By definition, a one-pager cybersecurity framework shall no longer be adequate for entities to prove preparedness and resilience and neither will our ICT high-school class A grade be sufficient to prove ICT risk management awareness by senior management body members. Similarly, incident reporting becomes a top-class priority whereby ICT-related management processes shall have in place early warning indicators, establish procedures to identify, track, log, categorize and classify ICT incidents and set-out plans for incident crisis management, including communication of such incidents to staff, external stakeholders, media and of course clients – reputational damage control.

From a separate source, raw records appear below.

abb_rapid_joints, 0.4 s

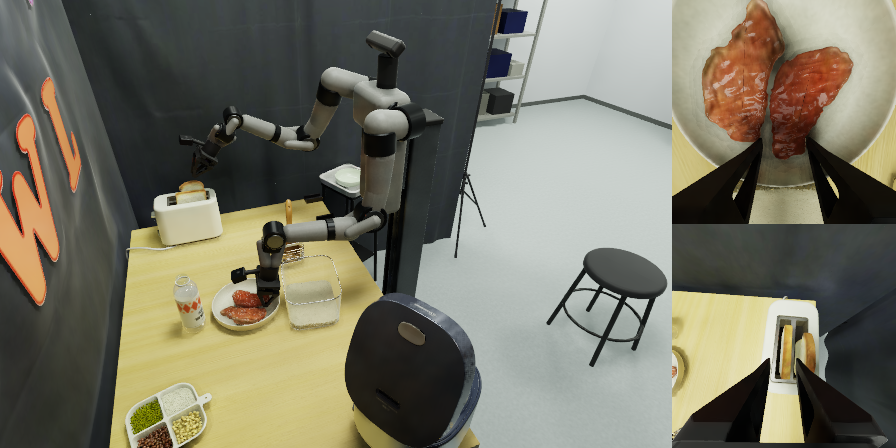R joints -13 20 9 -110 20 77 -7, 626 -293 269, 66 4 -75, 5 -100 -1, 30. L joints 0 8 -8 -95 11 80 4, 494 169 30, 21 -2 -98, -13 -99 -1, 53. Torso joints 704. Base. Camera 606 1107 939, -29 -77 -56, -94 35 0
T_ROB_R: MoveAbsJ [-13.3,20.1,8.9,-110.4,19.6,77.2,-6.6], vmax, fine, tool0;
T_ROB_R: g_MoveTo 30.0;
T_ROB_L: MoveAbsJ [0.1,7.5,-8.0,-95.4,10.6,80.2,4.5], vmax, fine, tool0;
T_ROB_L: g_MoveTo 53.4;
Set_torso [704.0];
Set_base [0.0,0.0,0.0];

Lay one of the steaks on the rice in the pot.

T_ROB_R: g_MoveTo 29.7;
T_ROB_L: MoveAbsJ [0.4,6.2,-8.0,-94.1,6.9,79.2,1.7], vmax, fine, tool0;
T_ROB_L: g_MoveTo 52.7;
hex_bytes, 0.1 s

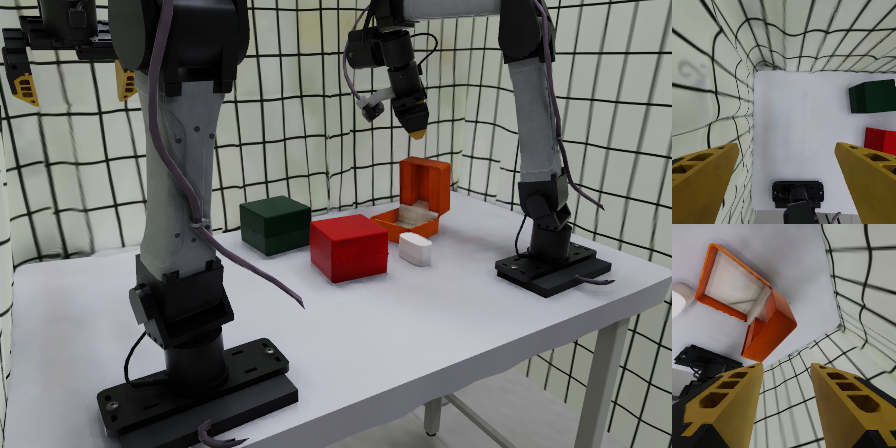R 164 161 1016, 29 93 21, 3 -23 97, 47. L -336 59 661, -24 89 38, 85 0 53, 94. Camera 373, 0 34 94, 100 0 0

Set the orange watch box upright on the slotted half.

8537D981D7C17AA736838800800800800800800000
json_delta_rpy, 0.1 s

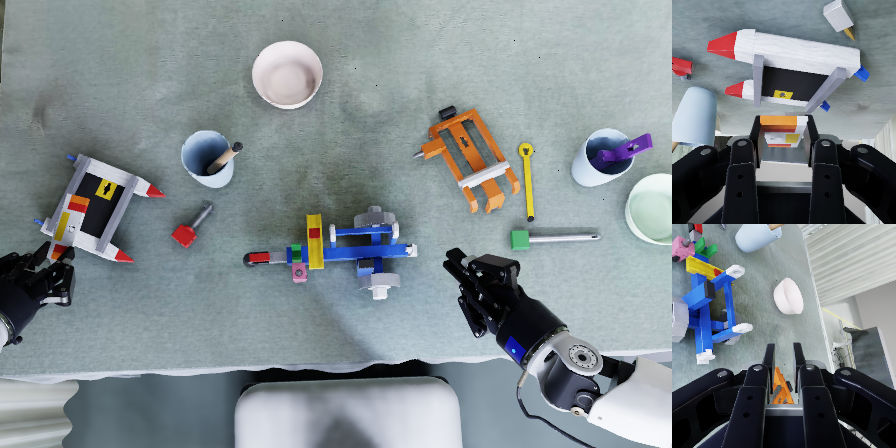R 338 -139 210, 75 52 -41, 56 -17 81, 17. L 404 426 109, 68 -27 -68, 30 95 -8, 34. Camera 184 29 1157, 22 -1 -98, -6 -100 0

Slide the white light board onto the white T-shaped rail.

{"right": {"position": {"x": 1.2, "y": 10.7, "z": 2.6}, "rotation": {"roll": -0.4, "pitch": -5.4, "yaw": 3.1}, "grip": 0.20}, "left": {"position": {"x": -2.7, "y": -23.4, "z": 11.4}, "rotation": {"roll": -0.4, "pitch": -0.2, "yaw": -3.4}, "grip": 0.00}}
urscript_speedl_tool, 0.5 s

DORA leaves little way of deviation. It impacts organizations from a technical and contractual perspective. In order to comply with what DORA “needs”, entities and ICT third party service providers will need to assess their currently used systems, perform gap analysis and adjust their contractual arrangements.
Now is the right time to get technology brainiacs and legal brainiacs in the same room.

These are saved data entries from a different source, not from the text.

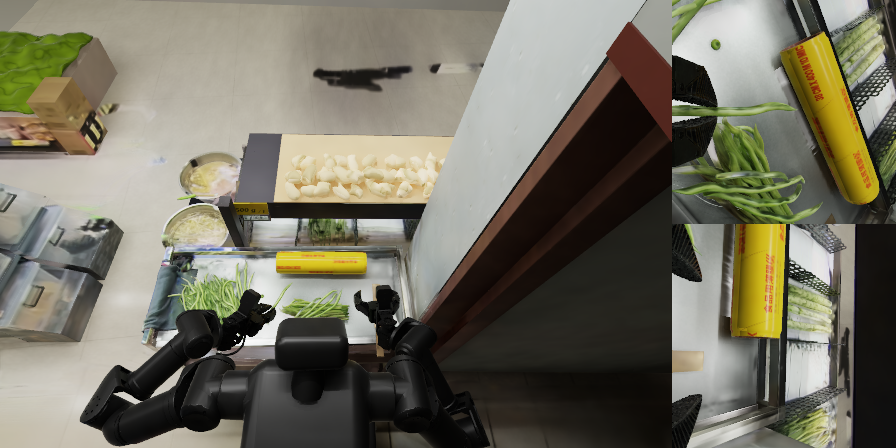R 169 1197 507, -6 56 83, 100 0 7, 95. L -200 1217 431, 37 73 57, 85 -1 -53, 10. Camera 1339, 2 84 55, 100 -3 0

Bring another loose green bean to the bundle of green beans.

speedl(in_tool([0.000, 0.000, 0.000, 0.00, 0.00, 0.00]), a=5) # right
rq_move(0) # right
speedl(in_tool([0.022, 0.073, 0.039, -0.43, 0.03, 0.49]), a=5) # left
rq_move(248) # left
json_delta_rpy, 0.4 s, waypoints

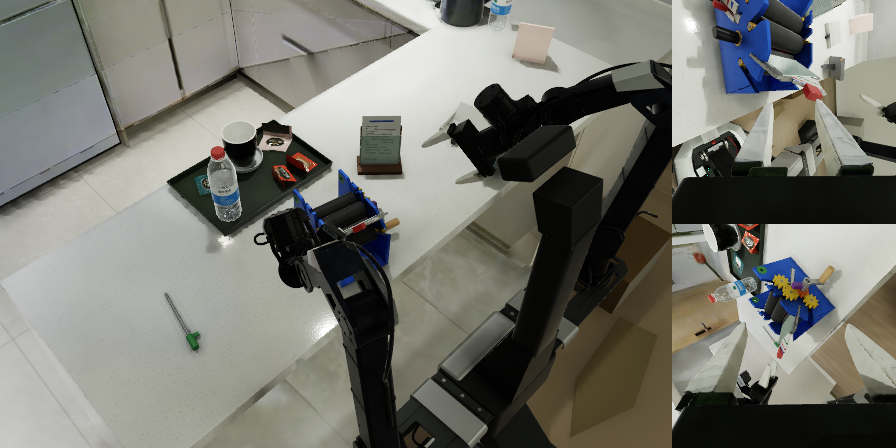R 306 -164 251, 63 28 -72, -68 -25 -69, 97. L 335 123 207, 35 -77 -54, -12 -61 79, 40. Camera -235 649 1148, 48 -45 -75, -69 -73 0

What’s the rest of the world doing?
Quite a lot actually. On 9th March 2023 the US announced its National Cybersecurity Strategy, with the new framework seeking to protect critical infrastructure, including hospitals and clean energy facilities, from cyberthreats. It also aims to increase collaboration with international coalitions and partnerships to counter threats to the digital ecosystem.

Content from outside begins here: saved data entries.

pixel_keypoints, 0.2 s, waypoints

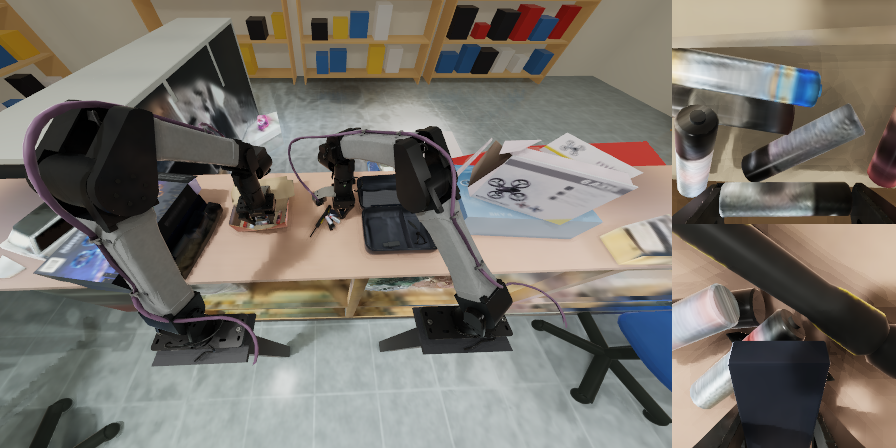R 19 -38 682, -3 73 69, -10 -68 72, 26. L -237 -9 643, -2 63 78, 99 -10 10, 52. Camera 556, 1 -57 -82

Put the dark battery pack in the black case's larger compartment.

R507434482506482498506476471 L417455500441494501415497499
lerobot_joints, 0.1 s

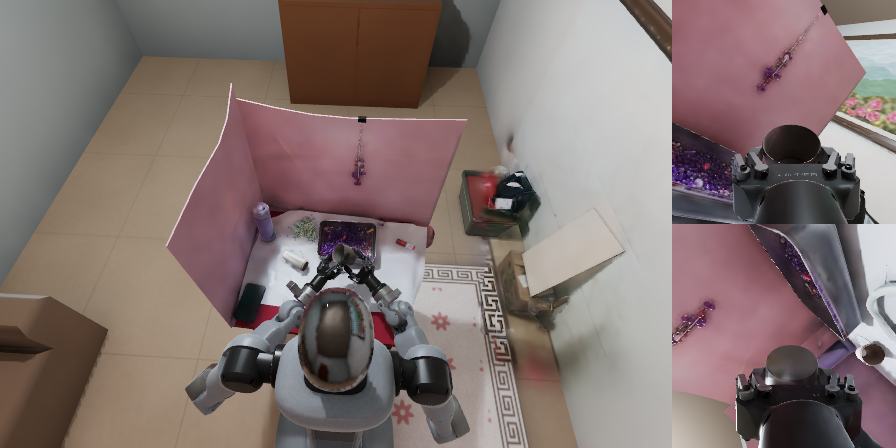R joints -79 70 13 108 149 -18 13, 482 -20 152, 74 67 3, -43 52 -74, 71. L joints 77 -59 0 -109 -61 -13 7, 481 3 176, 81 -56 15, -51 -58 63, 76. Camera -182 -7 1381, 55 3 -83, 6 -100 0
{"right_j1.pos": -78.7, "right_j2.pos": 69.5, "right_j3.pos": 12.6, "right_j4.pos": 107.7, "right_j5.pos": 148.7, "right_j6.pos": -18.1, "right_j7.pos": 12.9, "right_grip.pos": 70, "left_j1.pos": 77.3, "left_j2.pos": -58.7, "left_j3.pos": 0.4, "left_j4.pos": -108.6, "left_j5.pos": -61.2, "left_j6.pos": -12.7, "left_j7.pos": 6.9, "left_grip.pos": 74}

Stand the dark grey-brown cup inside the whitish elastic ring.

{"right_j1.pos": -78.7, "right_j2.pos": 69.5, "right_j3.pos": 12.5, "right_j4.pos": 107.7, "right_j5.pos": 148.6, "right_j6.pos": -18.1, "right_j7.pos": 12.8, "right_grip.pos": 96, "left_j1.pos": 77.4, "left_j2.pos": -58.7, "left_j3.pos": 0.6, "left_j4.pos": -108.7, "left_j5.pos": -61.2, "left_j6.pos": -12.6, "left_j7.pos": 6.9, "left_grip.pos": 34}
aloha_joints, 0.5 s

The World Economic Forum is paving on the same path and even taking matters a step forward. The Quantum Security initiative is a community of senior executives and experts from business, academia, governments and non-profit organizations at the forefront of promoting secure adoption of quantum technologies. The initiative aims to address the challenge of the urgent need for attention from enterprise and policy leadership to address the key security challenges while realizing the potential of quantum technologies. It aims to address and tackle:
- Identify emerging and distributed security risks
- Improve education and awareness by developing actionable insights and guidelines
- Showcase use cases and determine emerging focus areas for future research, investment and governance
Cyber criminals are making fortunes not just in black-mailing targets with ransomware, but also in selling-off their data assets. The perpetrators of cybercrime range from powerful intelligence agencies to teenage hackers. Cybercrime is hard to stop precisely because of its distributed nature.
Without national and global cooperation there is not much that victims can do to defend themselves. Cyber insurance is not only increasingly out of reach to most buyers, but it’s potentially making a bad problem even worse.
Awareness, preparedness and resilience may sound like key words in a firefighter training but they fully capture the need for action to safeguard individuals and organizations towards cybersecurity protection and safety.